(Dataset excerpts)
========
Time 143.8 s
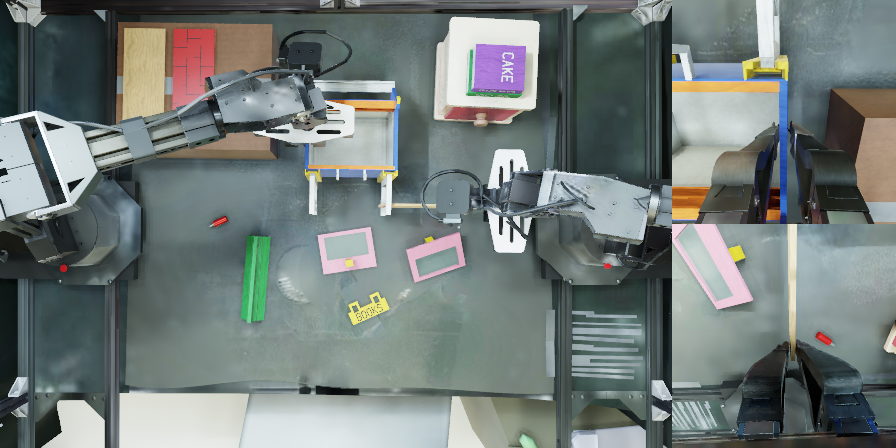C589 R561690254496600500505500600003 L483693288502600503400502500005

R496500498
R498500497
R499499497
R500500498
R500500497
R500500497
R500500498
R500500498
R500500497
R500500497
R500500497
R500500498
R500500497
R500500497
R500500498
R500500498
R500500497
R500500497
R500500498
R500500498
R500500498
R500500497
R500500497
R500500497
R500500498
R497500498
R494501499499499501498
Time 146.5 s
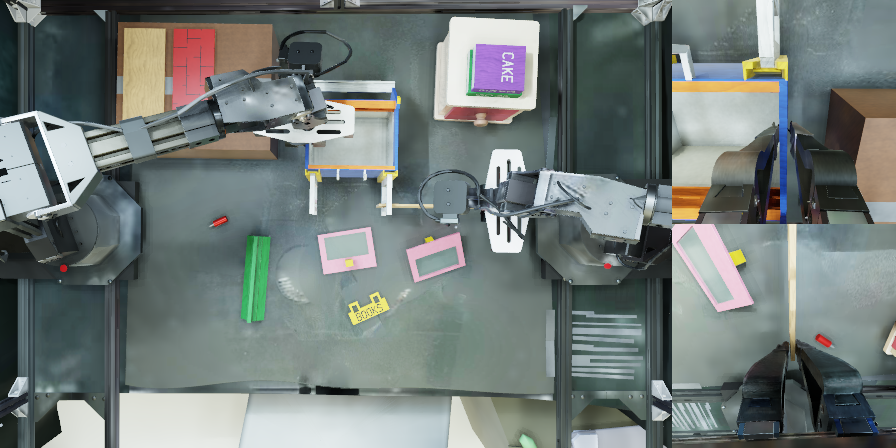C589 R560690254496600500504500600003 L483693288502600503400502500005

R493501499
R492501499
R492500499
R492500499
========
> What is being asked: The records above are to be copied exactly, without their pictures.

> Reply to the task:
Time 143.8 s
C589 R561690254496600500505500600003 L483693288502600503400502500005

R496500498
R498500497
R499499497
R500500498
R500500497
R500500497
R500500498
R500500498
R500500497
R500500497
R500500497
R500500498
R500500497
R500500497
R500500498
R500500498
R500500497
R500500497
R500500498
R500500498
R500500498
R500500497
R500500497
R500500497
R500500498
R497500498
R494501499499499501498
Time 146.5 s
C589 R560690254496600500504500600003 L483693288502600503400502500005

R493501499
R492501499
R492500499
R492500499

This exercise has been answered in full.